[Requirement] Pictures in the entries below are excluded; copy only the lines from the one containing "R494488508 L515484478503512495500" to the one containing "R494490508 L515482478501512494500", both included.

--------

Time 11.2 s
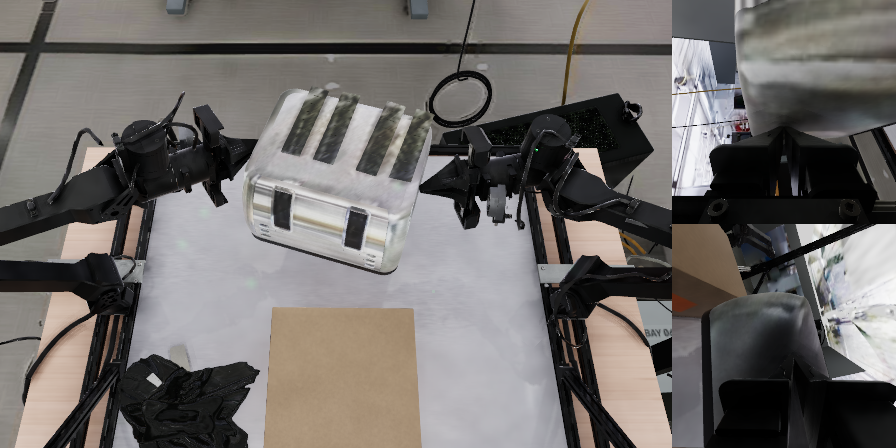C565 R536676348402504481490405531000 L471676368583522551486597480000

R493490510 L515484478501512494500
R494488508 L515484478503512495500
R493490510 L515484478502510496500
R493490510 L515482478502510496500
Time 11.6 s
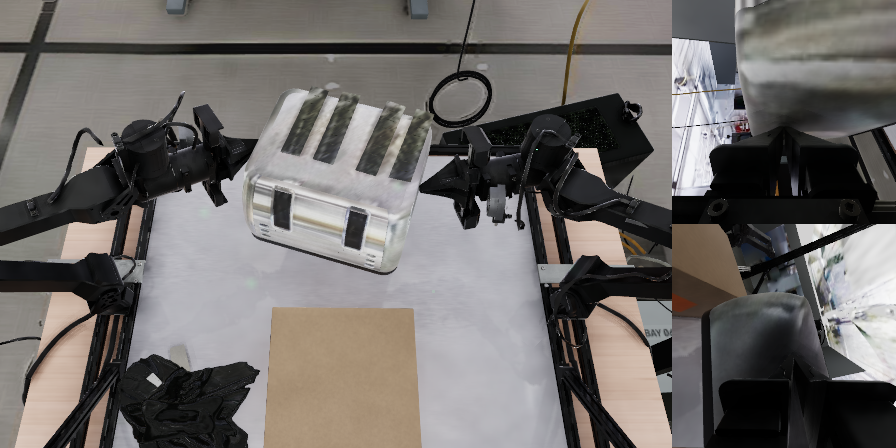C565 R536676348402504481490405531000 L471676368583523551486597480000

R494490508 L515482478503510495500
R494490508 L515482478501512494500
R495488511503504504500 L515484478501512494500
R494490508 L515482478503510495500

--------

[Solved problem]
R494488508 L515484478503512495500
R493490510 L515484478502510496500
R493490510 L515482478502510496500
Time 11.6 s
C565 R536676348402504481490405531000 L471676368583523551486597480000

R494490508 L515482478503510495500
R494490508 L515482478501512494500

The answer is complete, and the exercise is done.